Opinion
2012-UP-319
05-30-2012
Appellate Defender LaNelle Cantey DuRant, of Columbia, for Appellant. Attorney General Alan Wilson, Chief Deputy Attorney General John W. McIntosh, Senior Assistant Deputy Attorney General Salley W. Elliott, and Assistant Deputy Attorney General David Spencer, all of Columbia; and Solicitor Jerry W. Peace, of Greenwood, for Respondent.
Unpublished Opinion
Submitted May 1, 2012
Appeal From Newberry County Eugene C. Griffith, Jr., Circuit Court Judge
Appellate Defender LaNelle Cantey DuRant, of Columbia, for Appellant.
Attorney General Alan Wilson, Chief Deputy Attorney General John W. McIntosh, Senior Assistant Deputy Attorney General Salley W. Elliott, and Assistant Deputy Attorney General David Spencer, all of Columbia; and Solicitor Jerry W. Peace, of Greenwood, for Respondent.
PER CURIAM
Ernest Antonio Evans appeals his convictions of conspiracy and shoplifting, third offense, arguing the trial court erred in (1) denying his directed verdict motion on the conspiracy charge and (2) proceeding with Evans's trial for the felony of shoplifting, third offense, when he was indicted for shoplifting in violation of section 16-13-110 of the South Carolina Code (2003), which is a misdemeanor. We affirm.
We decide this case without oral argument pursuant to Rule 215, SCACR.
1. We hold the trial court properly denied Evans's motion for a directed verdict on the conspiracy charge. Criminal conspiracy is defined as "a combination between two or more persons for the purpose of accomplishing an unlawful object or lawful object by unlawful means." S.C. Code Ann. § 16-17-410 (2003). "The gravamen of conspiracy is an agreement or combination." State v. Stuckey, 347 S.C. 484, 502, 556 S.E.2d 403, 412 (Ct. App. 2001). "However, a formal agreement is not necessary to establish a conspiracy, as the conspiracy may be proven by circumstantial evidence and the conduct of the parties." Id. at 502-03, 556 S.E.2d at 412 (internal quotation marks omitted). "What is needed is proof they intended to act together for their shared mutual benefit within the scope of the conspiracy charged." Id. at 503, 556 S.E.2d at 412-13 (internal quotation marks and emphases omitted). In making this determination, "[t]he substantive crimes committed in furtherance of the conspiracy constitute circumstantial evidence of the existence of the conspiracy, its object, and scope." State v. Wilson, 315 S.C. 289, 294, 433 S.E.2d 864, 868 (1993). In the instant case, sufficient evidence supports a finding that Evans and his companion conspired to shoplift merchandise from the CVS store in Newberry, and the trial court properly denied his directed verdict motion.
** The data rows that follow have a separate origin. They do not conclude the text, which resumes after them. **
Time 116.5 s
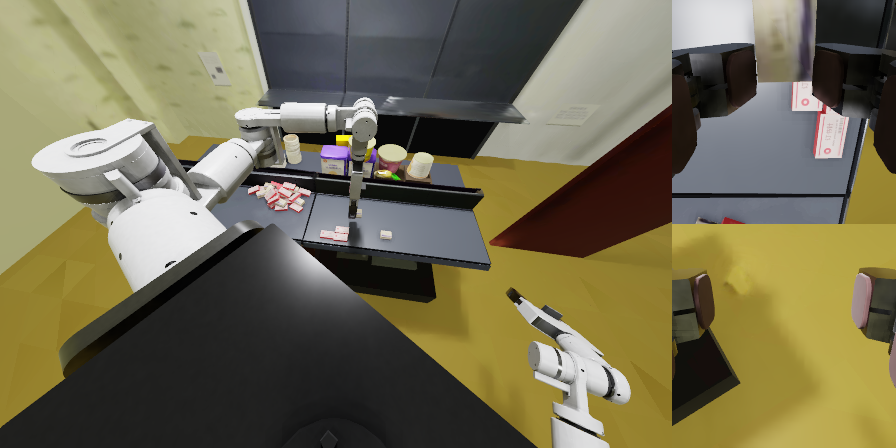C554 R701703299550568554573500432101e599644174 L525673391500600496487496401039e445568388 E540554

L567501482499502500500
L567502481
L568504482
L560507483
See State v. Weston, 367 S.C. 279, 292, 625 S.E.2d 641, 648 (2006) (holding when ruling on a motion for a directed verdict, the trial court is concerned with the existence or nonexistence of evidence, not its weight).
2. We find Evans's argument challenging the sufficiency of the indictment for shoplifting is not preserved for appellate review. Our supreme court has "held that the concepts of subject matter jurisdiction and sufficiency of an indictment are distinct." State v. Dickerson, 395 S.C. 101, 119, 716 S.E.2d 895, 905 (2011); see also United States v. Cotton, 535 U.S. 625 (2002) (holding that a defective indictment does not deprive a court of jurisdiction). Accordingly, "if an indictment is challenged as insufficient or defective, the defendant must raise that issue before the jury is sworn and not afterwards." State v. Gentry, 363 S.C. 93, 101, 610 S.E.2d 494, 499 (2005). Because Evans did not challenge the sufficiency of his indictment at any point during trial and, in fact, stipulated that the court "ha[d] jurisdiction over third offense [shoplifting, ]" his instant argument is not preserved for our review.
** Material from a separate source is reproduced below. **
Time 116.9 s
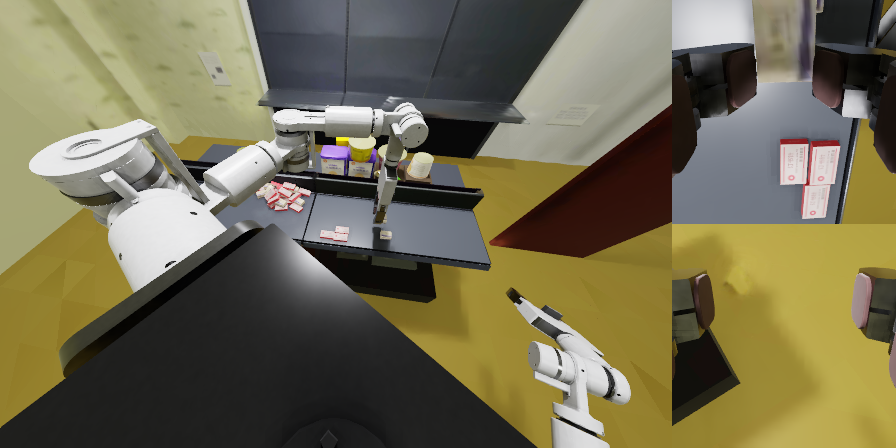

Further, even if Evans's argument were preserved, we would affirm. See Carter v. State, 3 29 S.C. 355, 362-63, 495 S.E.2d 773, 777 (1998) ("An indictment is sufficient if the offense is stated with sufficient certainty and particularity to enable the court to know what judgment to pronounce, and the defendant to know what he is called upon to answer and whether he may plead an acquittal or conviction thereon."); State v. Scriven, 339 S.C. 333, 337-38, 529 S.E.2d 71, 73 (Ct. App. 2000) ("Where a statute increases the punishment for a second or subsequent offense, the allegation that the offense charged in the indictment was of that character is unnecessary.").
AFFIRMED.
PIEPER, KONDUROS, and GEATHERS, JJ., concur.